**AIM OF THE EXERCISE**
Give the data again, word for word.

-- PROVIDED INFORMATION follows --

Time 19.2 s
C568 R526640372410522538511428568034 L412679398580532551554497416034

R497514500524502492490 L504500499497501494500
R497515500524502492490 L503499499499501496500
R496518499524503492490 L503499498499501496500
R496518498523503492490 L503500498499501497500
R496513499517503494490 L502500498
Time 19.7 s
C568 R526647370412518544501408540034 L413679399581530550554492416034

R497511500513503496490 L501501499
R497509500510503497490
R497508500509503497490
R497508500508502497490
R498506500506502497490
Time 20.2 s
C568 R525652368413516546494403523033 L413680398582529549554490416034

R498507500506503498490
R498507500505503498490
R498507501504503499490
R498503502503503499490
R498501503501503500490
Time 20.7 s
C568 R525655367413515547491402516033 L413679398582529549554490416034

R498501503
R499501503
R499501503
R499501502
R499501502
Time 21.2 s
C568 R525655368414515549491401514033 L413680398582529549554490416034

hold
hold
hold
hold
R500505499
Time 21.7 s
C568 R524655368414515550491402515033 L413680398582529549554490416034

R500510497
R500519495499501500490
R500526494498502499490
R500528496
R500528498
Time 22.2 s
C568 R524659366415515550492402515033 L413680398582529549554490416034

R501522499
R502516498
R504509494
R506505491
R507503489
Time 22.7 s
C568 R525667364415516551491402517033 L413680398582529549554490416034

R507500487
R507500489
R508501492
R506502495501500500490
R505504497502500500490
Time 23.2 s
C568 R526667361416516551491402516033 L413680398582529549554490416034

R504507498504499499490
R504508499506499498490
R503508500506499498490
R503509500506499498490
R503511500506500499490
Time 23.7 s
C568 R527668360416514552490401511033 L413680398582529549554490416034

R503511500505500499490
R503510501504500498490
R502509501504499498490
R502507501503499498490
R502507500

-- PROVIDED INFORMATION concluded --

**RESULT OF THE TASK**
Time 19.2 s
C568 R526640372410522538511428568034 L412679398580532551554497416034

R497514500524502492490 L504500499497501494500
R497515500524502492490 L503499499499501496500
R496518499524503492490 L503499498499501496500
R496518498523503492490 L503500498499501497500
R496513499517503494490 L502500498
Time 19.7 s
C568 R526647370412518544501408540034 L413679399581530550554492416034

R497511500513503496490 L501501499
R497509500510503497490
R497508500509503497490
R497508500508502497490
R498506500506502497490
Time 20.2 s
C568 R525652368413516546494403523033 L413680398582529549554490416034

R498507500506503498490
R498507500505503498490
R498507501504503499490
R498503502503503499490
R498501503501503500490
Time 20.7 s
C568 R525655367413515547491402516033 L413679398582529549554490416034

R498501503
R499501503
R499501503
R499501502
R499501502
Time 21.2 s
C568 R525655368414515549491401514033 L413680398582529549554490416034

hold
hold
hold
hold
R500505499
Time 21.7 s
C568 R524655368414515550491402515033 L413680398582529549554490416034

R500510497
R500519495499501500490
R500526494498502499490
R500528496
R500528498
Time 22.2 s
C568 R524659366415515550492402515033 L413680398582529549554490416034

R501522499
R502516498
R504509494
R506505491
R507503489
Time 22.7 s
C568 R525667364415516551491402517033 L413680398582529549554490416034

R507500487
R507500489
R508501492
R506502495501500500490
R505504497502500500490
Time 23.2 s
C568 R526667361416516551491402516033 L413680398582529549554490416034

R504507498504499499490
R504508499506499498490
R503508500506499498490
R503509500506499498490
R503511500506500499490
Time 23.7 s
C568 R527668360416514552490401511033 L413680398582529549554490416034

R503511500505500499490
R503510501504500498490
R502509501504499498490
R502507501503499498490
R502507500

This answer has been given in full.